Anoro, Breo/Relvar, and MaBA (GSK961081) are being developed in collaboration with Theravance. The biopharma company is concentrated on the discovery, development and commercialization of small-molecule medicines across various therapeutic fields such as respiratory disease, bacterial infections, and CNS/pain. GSK holds a reported 27 percent stake in the South San Francisco, Calif.-based company.

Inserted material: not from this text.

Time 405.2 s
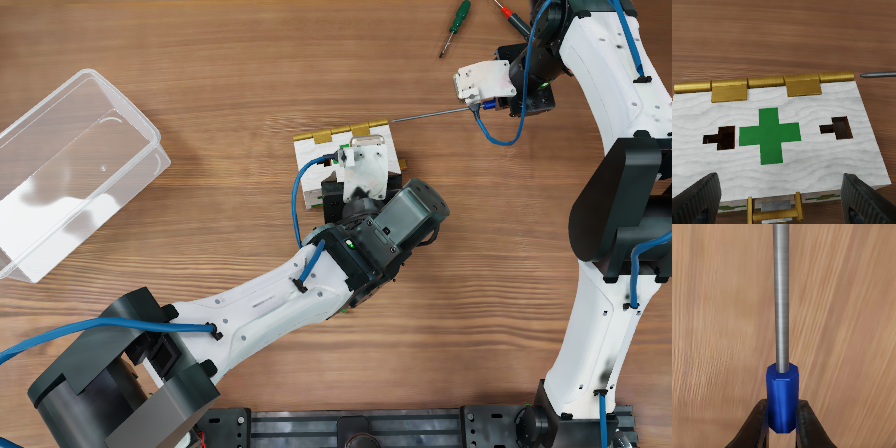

Assuming U.S. and EU regulatory clearance during 2013, Sanford Bernstein analysts have projected total Anoro 2020 global sales of £1.37 billion ($2.19 billion). Through Anoro, GSK and Theravance are expected to have the first LABA/LAMA combination product to reach the market. Novartis also has one in the works via QVA149, which combines the long-acting beta2-adrenergic agonist indacaterol with the long-acting muscarinic antagonist NVA237. That combo medicine and projected blockbuster may not be submitted for FDA approval until late 2014 due to the necessity of another study to determine the lowest effective dose and support once-a-day administration.
Based on regulatory approval during 2013, Sanford Bernstein analysts have forecasted Breo/Relvar worldwide sales of £949 million ($1.52 billion) for GSK in 2020. Theravance is reportedly entitled to a 15 percent royalty on the first $3 billion in yearly Breo/Relvar sales and 5 percent thereafter.